The results contribute to the strategy literature (Ansoff 1984; Dyson 2000; Kaplan and Norton 2008; Mintzberg 1990) by showing that bad execution is not only an organizational phenomenon, but can also be rooted to some extent in decision-maker characteristics, as mentioned above. From this individual perspective, creating strategic clarity seems an important success factor. Participants who had a clearer understanding of the causal links between their actions and the results achieved thereby performed significantly better. However, the BSC cockpit used in this study failed to increase strategic clarity perceived by the participants (compared to the report cockpit). With its tabular, dashboard-like design that closely follows suggestions by Kaplan and Norton, cause-and-effect chains are not visualized and therefore not emphasized. The BSC’s main causal chain—better measures in the learning and growth perspective lead to improved indicators in the internal processes perspective that result in better customer performance indicators and improved financial measures—might be too invisible and perhaps also too generic to be helpful for strategy implementation decision makers. Whether improved cockpit designs that clarify the strategy as a “set of hypotheses about cause and effect” (Kaplan and Norton 1996a, p. 149), or whether better-educated and more experienced users who could get more information out of the BSC cockpit would change this study’s findings, has to be left for further research.

Of course, this study is not without limitations. When focusing on strategy implementation, giving participants the task to decide on execution only seems justified. However, most CEOs have more competences: they do not only implement an already specified strategy; they can also develop one. Therefore, future research could give the participants more “power” and define the task more broadly. The focus on strategy implementation results in a second limitation. Participants need to have a very thorough description of the strategy that they have to implement, including a strategy map that outlines the important cause-and-effect relationships between strategic themes.

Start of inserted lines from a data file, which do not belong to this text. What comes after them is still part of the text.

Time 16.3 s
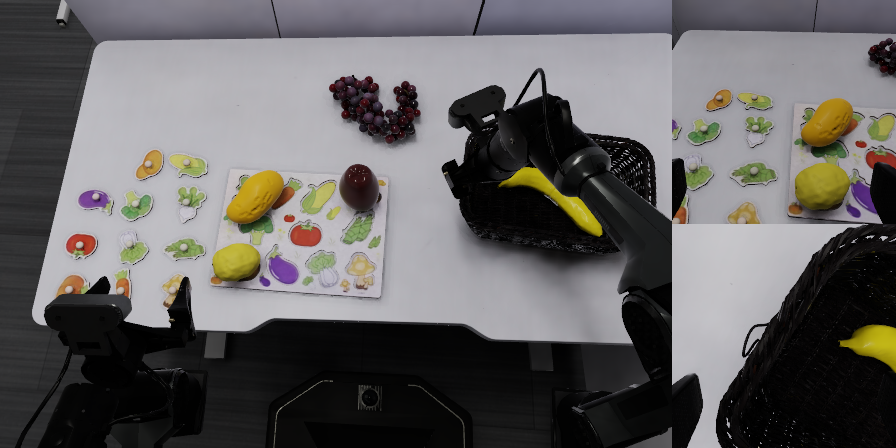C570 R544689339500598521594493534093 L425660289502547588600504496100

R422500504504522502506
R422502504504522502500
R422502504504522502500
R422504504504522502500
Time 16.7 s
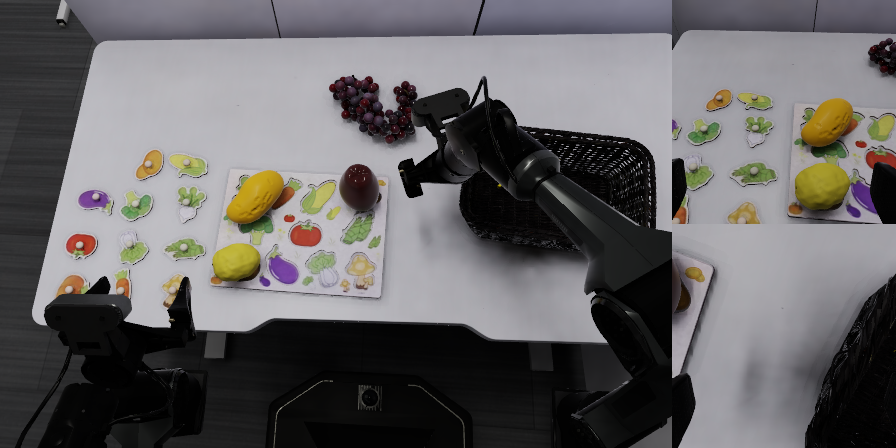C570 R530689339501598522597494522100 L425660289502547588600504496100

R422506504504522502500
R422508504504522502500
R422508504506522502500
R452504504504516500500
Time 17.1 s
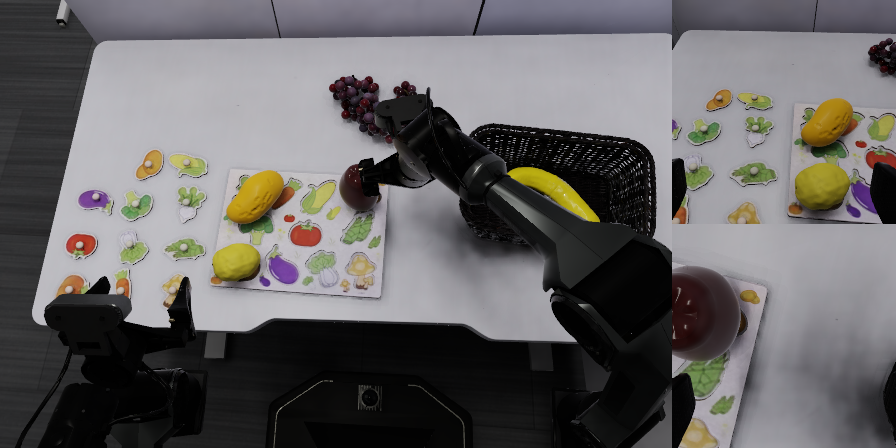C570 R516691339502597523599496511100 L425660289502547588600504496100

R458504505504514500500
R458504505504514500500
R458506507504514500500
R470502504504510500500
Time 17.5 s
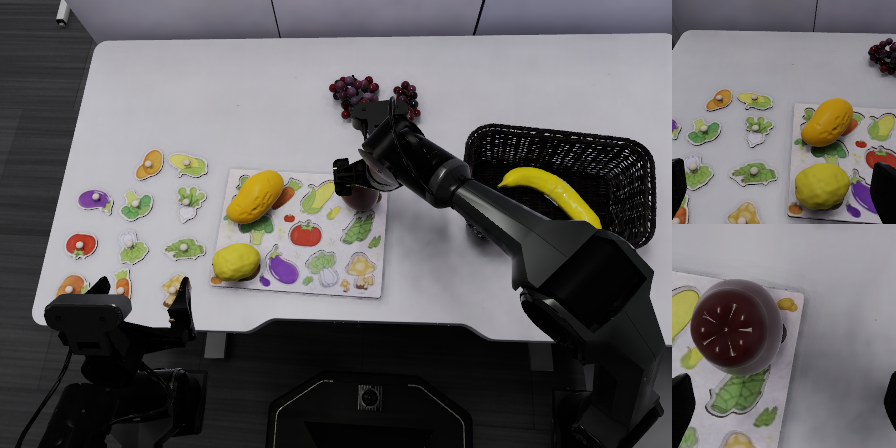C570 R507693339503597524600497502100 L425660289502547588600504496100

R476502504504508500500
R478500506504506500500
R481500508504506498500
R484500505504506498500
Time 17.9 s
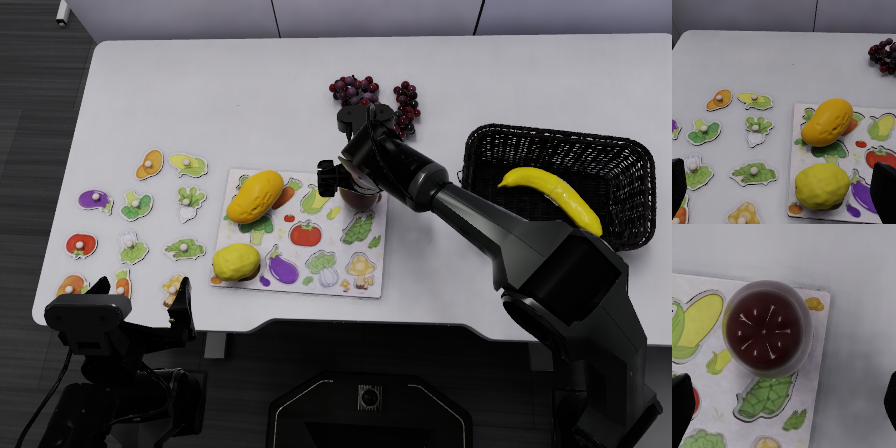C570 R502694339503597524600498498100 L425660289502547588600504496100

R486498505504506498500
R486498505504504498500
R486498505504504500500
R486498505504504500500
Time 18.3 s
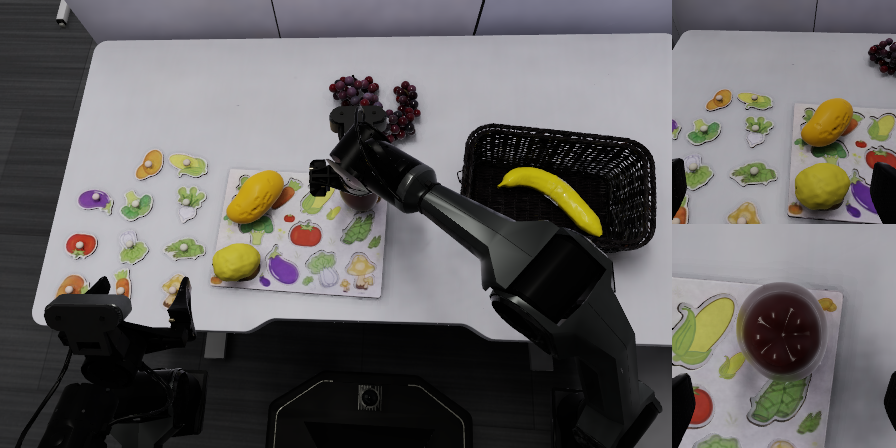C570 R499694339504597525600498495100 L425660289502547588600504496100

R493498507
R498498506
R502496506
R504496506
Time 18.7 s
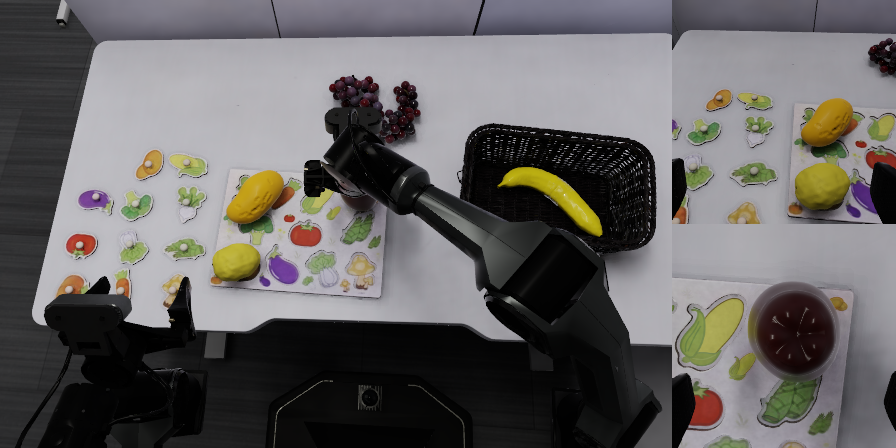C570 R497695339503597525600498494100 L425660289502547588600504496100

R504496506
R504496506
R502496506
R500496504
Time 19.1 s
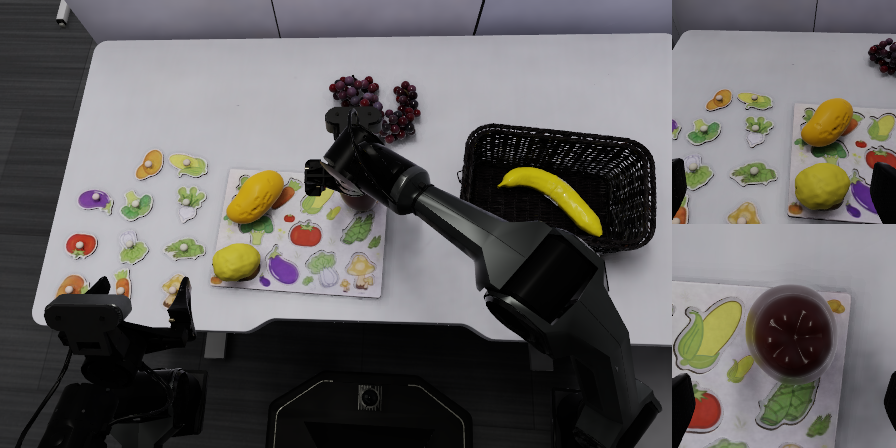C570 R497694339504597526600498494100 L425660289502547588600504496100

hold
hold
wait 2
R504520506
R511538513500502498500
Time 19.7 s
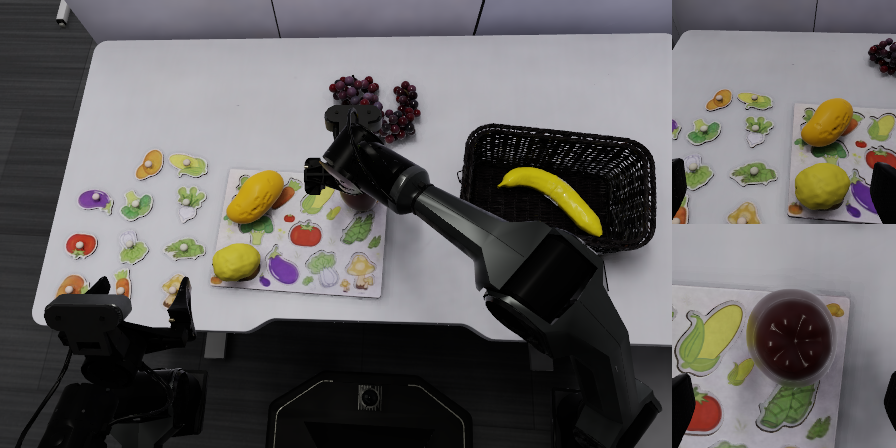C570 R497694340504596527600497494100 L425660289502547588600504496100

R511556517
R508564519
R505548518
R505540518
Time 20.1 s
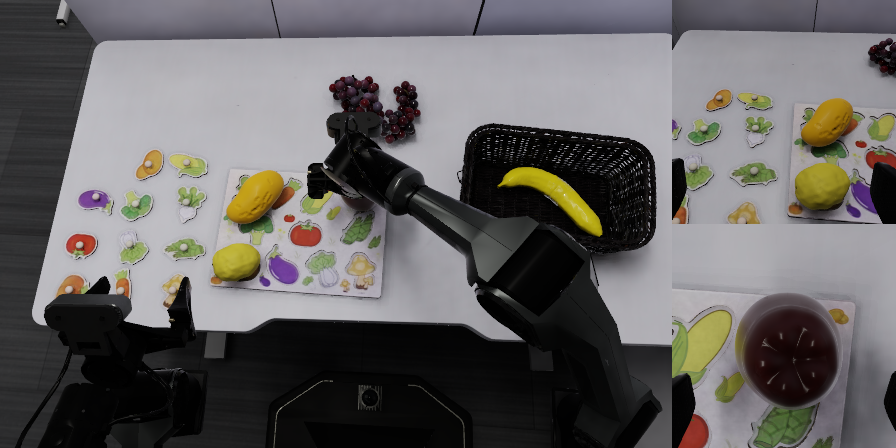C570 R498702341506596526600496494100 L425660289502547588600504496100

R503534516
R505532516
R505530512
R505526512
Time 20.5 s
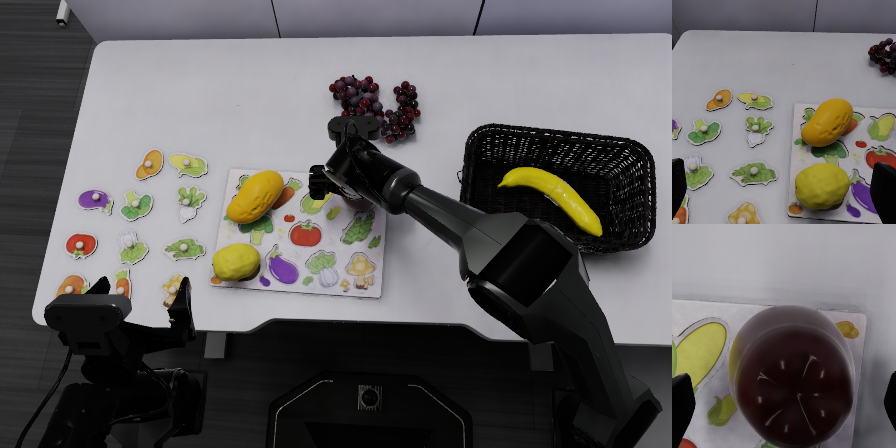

Giving this information in very detailed form to both experimental groups might have reduced the discriminating effect of a BSC cockpit. Future research could investigate whether different forms of strategy descriptions, such as verbal only versus verbal and graphical, resulted in significant performance differences. Another limitation comes from using a realistic, rather complex case study and business game in this experiment. Achieving good strategy implementation results may need more repetitions. Therefore, a future study could allow participants more simulation runs that count, and/or could use a less complex strategy implementation case study. Another limitation comes from using a student sample in this research. While more than two-thirds of participants had work experience, they could not be expected to hold positions where they had strategy implementation power to the extent reflected in the experiment. They might also not have the type of experience that allows for a different decision-making style; for instance, more intuitive decision making. Therefore, future research could use participants from the population of more experienced managers and investigate whether the factors affecting strategy implementation performance change.